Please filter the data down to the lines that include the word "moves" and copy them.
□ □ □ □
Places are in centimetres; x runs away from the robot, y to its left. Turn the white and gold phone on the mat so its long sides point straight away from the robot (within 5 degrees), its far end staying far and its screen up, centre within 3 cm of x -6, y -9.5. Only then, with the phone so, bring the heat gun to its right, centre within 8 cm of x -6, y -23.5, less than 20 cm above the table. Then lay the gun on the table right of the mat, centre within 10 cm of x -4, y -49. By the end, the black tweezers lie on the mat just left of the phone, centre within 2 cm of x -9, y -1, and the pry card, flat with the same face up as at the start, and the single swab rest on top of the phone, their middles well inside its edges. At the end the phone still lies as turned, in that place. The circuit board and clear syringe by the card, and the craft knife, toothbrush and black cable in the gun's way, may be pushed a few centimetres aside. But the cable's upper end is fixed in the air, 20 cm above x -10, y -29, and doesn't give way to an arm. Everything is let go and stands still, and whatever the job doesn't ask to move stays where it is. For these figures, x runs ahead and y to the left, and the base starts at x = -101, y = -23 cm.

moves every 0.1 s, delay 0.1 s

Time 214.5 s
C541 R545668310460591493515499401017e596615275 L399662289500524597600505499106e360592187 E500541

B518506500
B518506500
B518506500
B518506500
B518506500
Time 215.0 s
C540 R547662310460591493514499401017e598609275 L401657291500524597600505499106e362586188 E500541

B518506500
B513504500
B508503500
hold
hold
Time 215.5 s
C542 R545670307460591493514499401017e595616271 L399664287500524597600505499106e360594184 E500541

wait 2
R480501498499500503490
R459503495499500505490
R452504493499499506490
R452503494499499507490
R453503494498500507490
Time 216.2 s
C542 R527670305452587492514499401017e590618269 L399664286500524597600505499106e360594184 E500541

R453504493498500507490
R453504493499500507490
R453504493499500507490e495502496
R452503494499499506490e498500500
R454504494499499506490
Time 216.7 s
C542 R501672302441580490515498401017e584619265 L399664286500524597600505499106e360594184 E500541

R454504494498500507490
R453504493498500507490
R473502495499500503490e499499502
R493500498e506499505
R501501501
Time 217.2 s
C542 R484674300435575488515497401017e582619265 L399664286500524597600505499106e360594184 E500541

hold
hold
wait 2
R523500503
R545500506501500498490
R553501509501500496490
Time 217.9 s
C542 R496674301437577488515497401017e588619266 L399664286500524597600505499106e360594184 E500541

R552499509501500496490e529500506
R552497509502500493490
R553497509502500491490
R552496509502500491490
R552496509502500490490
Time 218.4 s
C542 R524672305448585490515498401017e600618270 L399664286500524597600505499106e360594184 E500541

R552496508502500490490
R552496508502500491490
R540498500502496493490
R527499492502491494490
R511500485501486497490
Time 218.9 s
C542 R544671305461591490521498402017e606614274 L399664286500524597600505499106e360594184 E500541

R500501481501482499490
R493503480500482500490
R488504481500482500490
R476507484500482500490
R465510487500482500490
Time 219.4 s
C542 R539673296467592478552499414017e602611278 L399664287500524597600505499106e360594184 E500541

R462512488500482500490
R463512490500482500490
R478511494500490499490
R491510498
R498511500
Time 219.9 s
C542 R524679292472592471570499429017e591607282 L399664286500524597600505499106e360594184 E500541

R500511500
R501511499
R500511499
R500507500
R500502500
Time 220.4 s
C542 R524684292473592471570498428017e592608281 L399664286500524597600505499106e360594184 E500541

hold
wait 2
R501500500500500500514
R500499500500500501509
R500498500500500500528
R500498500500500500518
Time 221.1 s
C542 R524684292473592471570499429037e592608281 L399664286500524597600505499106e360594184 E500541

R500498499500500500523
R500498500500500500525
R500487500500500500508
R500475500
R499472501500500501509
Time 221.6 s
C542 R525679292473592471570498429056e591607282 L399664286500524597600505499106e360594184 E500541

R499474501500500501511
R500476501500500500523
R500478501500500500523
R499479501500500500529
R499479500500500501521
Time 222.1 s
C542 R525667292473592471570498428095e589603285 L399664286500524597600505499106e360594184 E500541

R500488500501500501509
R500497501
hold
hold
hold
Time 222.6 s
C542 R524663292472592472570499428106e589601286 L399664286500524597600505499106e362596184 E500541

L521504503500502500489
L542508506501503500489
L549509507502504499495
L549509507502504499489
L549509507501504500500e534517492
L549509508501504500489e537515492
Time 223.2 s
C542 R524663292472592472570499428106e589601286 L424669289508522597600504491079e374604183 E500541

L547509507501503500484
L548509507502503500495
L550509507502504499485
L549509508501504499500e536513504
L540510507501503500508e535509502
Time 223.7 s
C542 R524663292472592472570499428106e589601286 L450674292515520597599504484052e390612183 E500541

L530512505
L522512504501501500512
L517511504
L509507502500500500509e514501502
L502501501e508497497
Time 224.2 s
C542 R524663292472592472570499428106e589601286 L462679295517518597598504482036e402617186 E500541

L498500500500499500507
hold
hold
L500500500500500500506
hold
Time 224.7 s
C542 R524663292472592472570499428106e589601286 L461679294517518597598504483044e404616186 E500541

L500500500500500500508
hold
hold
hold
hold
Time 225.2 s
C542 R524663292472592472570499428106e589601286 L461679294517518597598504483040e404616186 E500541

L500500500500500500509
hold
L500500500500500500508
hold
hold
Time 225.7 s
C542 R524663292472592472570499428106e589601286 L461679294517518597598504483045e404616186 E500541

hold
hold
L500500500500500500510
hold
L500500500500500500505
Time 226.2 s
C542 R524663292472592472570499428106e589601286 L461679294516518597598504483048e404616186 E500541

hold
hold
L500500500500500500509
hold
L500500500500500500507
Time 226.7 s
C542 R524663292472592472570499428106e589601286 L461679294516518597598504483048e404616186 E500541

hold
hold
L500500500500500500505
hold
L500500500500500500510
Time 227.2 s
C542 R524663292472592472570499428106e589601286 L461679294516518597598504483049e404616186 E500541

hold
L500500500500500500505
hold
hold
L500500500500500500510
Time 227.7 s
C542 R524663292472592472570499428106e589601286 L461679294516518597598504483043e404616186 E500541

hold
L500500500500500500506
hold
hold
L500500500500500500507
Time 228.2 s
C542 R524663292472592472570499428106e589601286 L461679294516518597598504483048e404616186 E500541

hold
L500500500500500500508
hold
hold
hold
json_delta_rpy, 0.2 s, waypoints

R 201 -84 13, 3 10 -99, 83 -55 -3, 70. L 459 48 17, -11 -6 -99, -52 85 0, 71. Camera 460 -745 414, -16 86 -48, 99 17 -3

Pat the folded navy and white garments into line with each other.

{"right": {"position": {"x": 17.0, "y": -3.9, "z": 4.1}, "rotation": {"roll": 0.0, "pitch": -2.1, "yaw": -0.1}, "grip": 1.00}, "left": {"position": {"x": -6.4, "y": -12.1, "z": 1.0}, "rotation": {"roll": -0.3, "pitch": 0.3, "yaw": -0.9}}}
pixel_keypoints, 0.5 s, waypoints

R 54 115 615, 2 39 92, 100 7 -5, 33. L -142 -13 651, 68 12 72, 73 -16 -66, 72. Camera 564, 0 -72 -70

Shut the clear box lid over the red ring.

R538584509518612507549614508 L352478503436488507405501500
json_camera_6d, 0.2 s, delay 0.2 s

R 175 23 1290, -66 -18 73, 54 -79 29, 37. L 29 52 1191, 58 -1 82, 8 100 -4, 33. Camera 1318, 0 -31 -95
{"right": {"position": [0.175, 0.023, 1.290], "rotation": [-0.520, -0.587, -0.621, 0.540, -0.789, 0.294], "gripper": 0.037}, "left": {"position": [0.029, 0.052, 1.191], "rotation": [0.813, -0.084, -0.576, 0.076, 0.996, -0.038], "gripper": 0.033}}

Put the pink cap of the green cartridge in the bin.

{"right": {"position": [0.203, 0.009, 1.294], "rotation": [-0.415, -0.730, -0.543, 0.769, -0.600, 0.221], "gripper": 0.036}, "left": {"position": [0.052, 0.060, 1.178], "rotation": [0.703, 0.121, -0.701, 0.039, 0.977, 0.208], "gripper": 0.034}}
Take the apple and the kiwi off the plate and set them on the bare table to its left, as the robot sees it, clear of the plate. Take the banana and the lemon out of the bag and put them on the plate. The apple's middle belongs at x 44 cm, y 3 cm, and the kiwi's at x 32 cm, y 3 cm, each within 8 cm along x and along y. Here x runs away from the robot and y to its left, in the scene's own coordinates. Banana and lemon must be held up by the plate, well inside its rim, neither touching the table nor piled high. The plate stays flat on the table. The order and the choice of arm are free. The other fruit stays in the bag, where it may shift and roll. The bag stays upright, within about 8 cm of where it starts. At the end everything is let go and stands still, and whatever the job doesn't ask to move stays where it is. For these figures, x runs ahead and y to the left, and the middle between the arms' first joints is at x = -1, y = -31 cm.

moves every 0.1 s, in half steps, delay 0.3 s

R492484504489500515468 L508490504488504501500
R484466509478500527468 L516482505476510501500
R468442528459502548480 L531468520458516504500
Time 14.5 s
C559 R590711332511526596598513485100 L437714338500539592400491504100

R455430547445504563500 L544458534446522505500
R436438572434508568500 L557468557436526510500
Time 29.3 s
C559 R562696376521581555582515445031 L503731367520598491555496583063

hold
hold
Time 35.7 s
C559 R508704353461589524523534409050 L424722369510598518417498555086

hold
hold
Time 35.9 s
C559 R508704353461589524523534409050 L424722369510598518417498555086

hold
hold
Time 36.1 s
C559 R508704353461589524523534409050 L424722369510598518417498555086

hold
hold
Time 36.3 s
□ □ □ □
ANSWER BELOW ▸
moves every 0.1 s, delay 0.1 s
moves every 0.1 s, in half steps, delay 0.3 s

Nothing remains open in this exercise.